O corpo está sempre em alerta para coisas que não pertencem a ele, então um medicamento precisa chegar ao seu destino sem que o fígado, os rins ou o sistema imunológico mostrem a porta. Um pesquisador teve uma ideia ousada, uma ideia tão ousada que ninguém acreditava que pudesse funcionar. Veja como ele provou que todos estavam errados, e provavelmente ajudou você de uma forma ou de outra.
Na década de 1970, Judah Folkman, um pesquisador do câncer, tentava resolver dois pequenos problemas. Primeiro, ele estava tentando curar o câncer. Nada demais. E, segundo, desenvolver um sistema que permitisse que um medicamento fosse administrado lenta e uniformemente por um longo período dentro do corpo de um paciente.
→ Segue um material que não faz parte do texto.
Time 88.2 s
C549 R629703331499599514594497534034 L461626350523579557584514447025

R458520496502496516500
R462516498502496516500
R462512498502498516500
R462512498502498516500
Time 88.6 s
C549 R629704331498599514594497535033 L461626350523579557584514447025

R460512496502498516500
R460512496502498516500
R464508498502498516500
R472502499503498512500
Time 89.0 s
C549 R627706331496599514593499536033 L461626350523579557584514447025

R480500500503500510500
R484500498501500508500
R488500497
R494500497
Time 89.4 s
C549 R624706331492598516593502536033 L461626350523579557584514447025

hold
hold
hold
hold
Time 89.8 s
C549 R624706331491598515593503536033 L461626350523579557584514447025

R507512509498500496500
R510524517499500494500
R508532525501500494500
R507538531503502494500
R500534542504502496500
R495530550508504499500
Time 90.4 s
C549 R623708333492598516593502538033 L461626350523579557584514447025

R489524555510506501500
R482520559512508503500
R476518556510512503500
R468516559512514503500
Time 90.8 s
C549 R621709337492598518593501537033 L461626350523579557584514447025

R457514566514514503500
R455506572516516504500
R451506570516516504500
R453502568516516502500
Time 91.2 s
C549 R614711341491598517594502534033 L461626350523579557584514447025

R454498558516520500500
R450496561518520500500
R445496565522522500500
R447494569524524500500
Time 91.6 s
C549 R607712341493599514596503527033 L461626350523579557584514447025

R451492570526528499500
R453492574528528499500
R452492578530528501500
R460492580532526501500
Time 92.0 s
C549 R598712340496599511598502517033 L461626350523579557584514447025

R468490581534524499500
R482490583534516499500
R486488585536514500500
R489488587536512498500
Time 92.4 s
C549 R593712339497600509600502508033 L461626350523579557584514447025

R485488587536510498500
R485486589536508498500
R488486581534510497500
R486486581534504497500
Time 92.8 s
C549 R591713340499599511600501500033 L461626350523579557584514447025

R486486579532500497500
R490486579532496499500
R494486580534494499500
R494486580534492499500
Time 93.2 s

Comparado à cura do câncer, esse segundo sistema pode parecer um pouco distante, mas na época havia um enorme interesse por esse tipo de sistema que pudesse oferecer tratamento duradouro para condições como doenças crônicas e alergias, coisas que afetam muitas pessoas.
E poderia tornar esses tratamentos mais fáceis de usar. Você poderia jogar fora seu organizador de comprimidos, porque um dispositivo de liberação lenta seria duradouro. Além disso, manteria níveis mais consistentes do medicamento no corpo do paciente, o que significa menos efeitos colaterais.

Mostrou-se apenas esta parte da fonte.